Budapest Travel Guide

Tourist Guide
Budapest featuring interior views, heritage architecture and religious aspects

Budapest Travel Guide Video

From palaces along the Danube River to grand thermal spas, buzzing nightlife and one of the best tram rides in the world, Hungary’s capital offers a captivating holiday.

Stroll along the elegant boulevards of Budapest and it’s hard to know which majestic building to photograph next. Split in two by the Danube River, the city is decorated with art nouveau architecture and dotted with renowned museums and galleries. New blends with old in shopping districts such as pedestrian Váci Street with stylish boutiques and trendy cafés.

Time your trip with the warm weather of June to August to enjoy a range of exciting events including VeszprémFest for jazz and opera music. Sample some of the country’s best wine at the Budapest Wine Festival in September and enjoy Hungarian sausages with mulled wine at atmospheric Christmas markets.

Things to do in Budapest

Take the funicular up to Castle Hill for sweeping views of the city and river. The historical Castle District, home to medieval monuments, museums and a fascinating system of underground tunnels and caves created by thermal springs. You’ll need plenty of time to discover the Buda Castle complex, which includes the Hungarian National Gallery, the National Széchényi Library, the Budapest History Museum and the Fisherman's Bastion.

Often called the City of Spas, Budapest’s medicinal thermal springs created a bathing culture that has lasted for more than 2,000 years. Visit the Széchenyi Thermal Bath in City Park to soak in outdoor and indoor pools framed by grand architecture or luxuriate in a Turkish bath environment at the 16th-century Rudas Thermal Bath.

Though Váci Street might be the most popular place for shopping, Budapest has no shortage of other districts for fabulous retail therapy. Falk Miksa Street is a joy for treasure hunters, with antiques stores and fine art galleries. Prestigious Andrássy Avenue is the city’s widest road and lined with high-end fashion stores between iconic landmarks.
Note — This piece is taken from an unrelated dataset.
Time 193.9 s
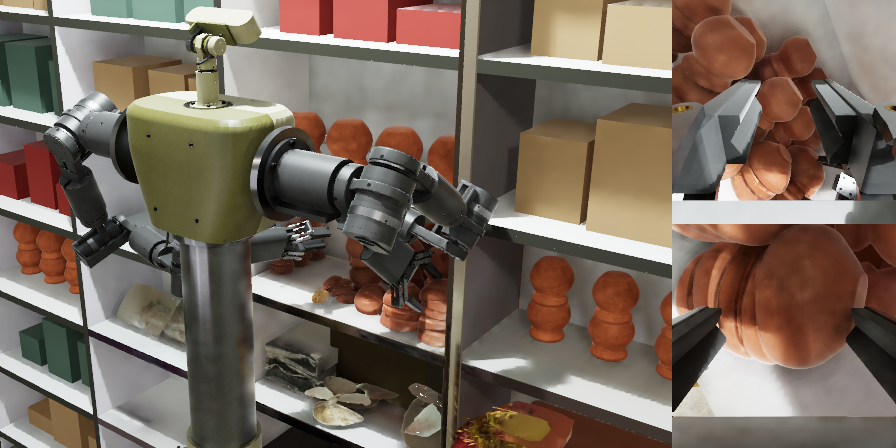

When it’s time to rest your feet, take a sightseeing boat tour down the Danube by day or night.

History and culture in Budapest

Residing in the Palace District, the Hungarian National Museum is the largest in the country and housed in a grand neoclassical building. Learn about Hungary’s history as you browse millions of items, including works of art and archaeological finds from the prehistoric period to now. Stroll around the gorgeous garden surrounding the museum, among statues and seating areas.

The spectacular Hungarian Parliament building is the city’s postcard-worthy photo op on the river. Take a guided tour to gaze at the golden staircase and enter the Dome Hall where the Crown of St Stephen is displayed. Visit the Basilica of St Stephen and you might recognise it as a backdrop for Hollywood movies. It was built across 50 years to 1905 and contains the mummified hand of the church’s patron.

With its European sculptures, Old Masters collection and the Esterházy Madonna by Raphael, the Museum of Fine Arts is home to extraordinary artworks. From here, walk to Heroes’ Square to see monumental statues of rulers and statesmen through history. For a unique look at the dark side of history, see the toppled communist-era statues of dictators, including Marx and Stalin, at Memento Park.

Dining and nightlife in Budapest

If trying traditional Hungarian goulash is on your to do list during your Budapest visit, you’ll have no trouble finding it on menus across the city’s thriving dining scene. But you can also sample a little bit of everything at the Great Market Hall, where restaurants serve stuffed cabbage and stalls sell fresh produce. The market hall is located in the neighbourhood of Ferencváros where trendy Ráday Street lives up to its gastronomic reputation with plenty of restaurants to choose from.

Another foodie and nightlife neighbourhood is the Jewish Quarter, an historically rich area with an array of modern bistros. Hop between “ruin bars”, named for venues that enlivened previously dilapidated buildings. There’s almost nothing more romantic than a dinner cruise on the Danube, many of which include live music and traditional folk shows. Dress up for a night out at the ballet or opera at the Hungarian State Opera House.

Getting around Budapest

Fly into Budapest Liszt Ferenc International Airport, which is a 30-minute drive from the city centre via taxis, buses and airport shuttles. Budapest’s public transport system is excellent, with metro, tram, bus and ferry services. However, it’s a walkable city and many attractions are easy to reach on foot from central hotels.

Car rentals and car sharing services are available. Take advantage of efficient trains to reach popular day trip destinations such as Visegrád castle town and the natural wonders of the Danube Bend.

Where to stay in Budapest

Buda Castle which includes a castle, a statue or sculpture and heritage architecture

Budapest City Centre

Known for its stunning cathedral, charming cafes and popular shops, there's plenty to explore in Budapest City Centre. Top attractions like Gellert Thermal Baths and Swimming Pool and Ferenc Deak Square are major draws. Catch the metro at Deak Ferenc ter Station or Deák Ferenc tér M Tram Stop to see more of the city.